MaxOriginDistance (3) 

Import an RNA biomolecule:

In[12]:=
biomol = BioMolecule[ExternalIdentifier["PDBStructureID", "1ATV"]];

Compute the base-pairs with the default criteria:

In[13]:=
ResourceFunction["FindNucleicAcidBasePairs"][biomol]
Out[13]=

Use a severely constrained "MaxOriginDistance" criterion:

In[14]:=
ResourceFunction["FindNucleicAcidBasePairs"][biomol, "MaxOriginDistance" -> 0.7]
Out[14]=

MaxVerticalSeparation (3) 

Import an RNA biomolecule:

In[15]:=
biomol = BioMolecule[ExternalIdentifier["PDBStructureID", "1ATV"]];

Compute the base-pairs with the default criteria:

In[16]:=
ResourceFunction["FindNucleicAcidBasePairs"][biomol]
Out[16]=

Use a severely constrained "MaxVerticalSeparation" criterion:

In[17]:=
ResourceFunction["FindNucleicAcidBasePairs"][biomol, "MaxVerticalSeparation" -> 0.3]
Out[17]=

MaxBaseNormalsAngle (3) 

Import an RNA biomolecule:

In[18]:=
biomol = BioMolecule[ExternalIdentifier["PDBStructureID", "1ATV"]];

Compute the base-pairs with the default criteria:

In[19]:=
ResourceFunction["FindNucleicAcidBasePairs"][biomol]
Out[19]=

Use a severely constrained "MaxBaseNormalsAngle" criterion:

In[20]:=
ResourceFunction["FindNucleicAcidBasePairs"][biomol, "MaxBaseNormalsAngle" -> 25]
Out[20]=

MinHydrogenBondCount (3) 

Import an RNA biomolecule:

In[21]:=
biomol = BioMolecule[ExternalIdentifier["PDBStructureID", "1ATV"]];

Compute the base-pairs with the default criteria:

In[22]:=
ResourceFunction["FindNucleicAcidBasePairs"][biomol]
Out[22]=

Use a relaxed "MinHydrogenBondCount" criterion:

In[23]:=
ResourceFunction["FindNucleicAcidBasePairs"][biomol, "MinHydrogenBondCount" -> 1]
Out[23]=

Applications (6) 

Nucleic acid base-pairs can be used to construct the sequence bonds of a BioSequence.
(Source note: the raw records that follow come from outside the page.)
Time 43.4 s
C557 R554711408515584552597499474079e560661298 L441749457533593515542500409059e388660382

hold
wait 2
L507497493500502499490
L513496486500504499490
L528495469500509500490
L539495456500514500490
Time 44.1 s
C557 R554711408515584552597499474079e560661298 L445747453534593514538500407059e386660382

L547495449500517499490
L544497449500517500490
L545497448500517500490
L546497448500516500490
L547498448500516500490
Import a short RNA strand that forms a simple loop:

In[24]:=
biomol = BioMolecule[ExternalIdentifier["PDBStructureID", "1ATV"]];
BioMoleculePlot3D[biomol, ImageSize -> Small, ColorRules -> "Residues"]
Out[25]=

The sequence bonds are not present in the BioMolecule:

In[26]:=
biomol["BioSequences"]["A"]["SequenceBondList"]
Out[26]=

Find the positions of the base-pairs:

In[27]:=
basePairs = ResourceFunction["FindNucleicAcidBasePairs"][biomol]
Out[27]=

Construct the BioSequence with "Multihydrogen" bonds:

In[28]:=
bioseq = BioSequence[biomol["BioSequences"]["A"]["SequenceType"], biomol["BioSequences"]["A"]["SequenceString"], Bond[#, "MultiHydrogen"] & /@ basePairs[[All, All, 3]]]
Out[28]=

Display the secondary structure:

In[29]:=
BioSequencePlot[bioseq]
Out[29]=

Display the biomolecule with the base-pairs colored:

In[30]:=
BioMoleculePlot3D[biomol, ColorRules -> Append[MapThread[
    Splice@Thread[#1 -> #2] &, {basePairs[[All, All, 2 ;; 3]], {StandardRed, StandardBlue, StandardGreen, StandardCyan, StandardYellow, StandardMagenta}}], _ -> StandardGray]]
Out[30]=

Possible Issues (4) 

Atom labels in biomolecules are generally standardized, but exceptions are known, so the function may occasionally fail to find the atoms of a nucleotide base and therefore be unable to compute the base-pair parameters. When that occurs, the residues are removed from further consideration.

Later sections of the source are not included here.